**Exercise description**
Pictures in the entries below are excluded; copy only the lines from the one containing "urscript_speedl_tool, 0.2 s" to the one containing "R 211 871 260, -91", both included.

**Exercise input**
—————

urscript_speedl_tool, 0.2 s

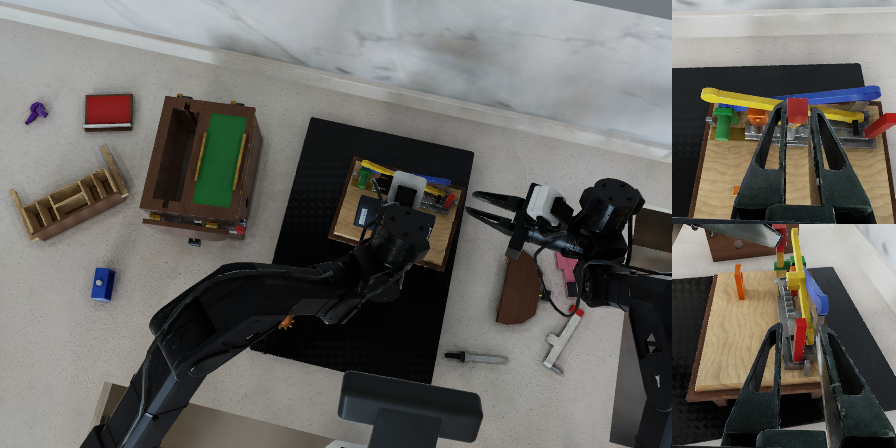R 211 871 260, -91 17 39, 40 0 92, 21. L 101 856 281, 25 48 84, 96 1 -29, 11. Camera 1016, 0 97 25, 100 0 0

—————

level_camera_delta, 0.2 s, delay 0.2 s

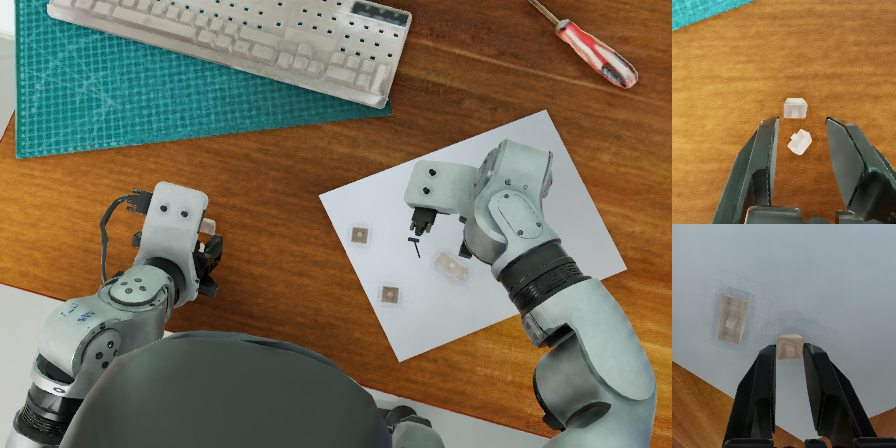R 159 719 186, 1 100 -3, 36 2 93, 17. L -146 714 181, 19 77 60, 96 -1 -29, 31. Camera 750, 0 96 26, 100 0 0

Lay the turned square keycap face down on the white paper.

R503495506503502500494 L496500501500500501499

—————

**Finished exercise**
urscript_speedl_tool, 0.2 s

R 211 871 260, -91 17 39, 40 0 92, 21. L 101 856 281, 25 48 84, 96 1 -29, 11. Camera 1016, 0 97 25, 100 0 0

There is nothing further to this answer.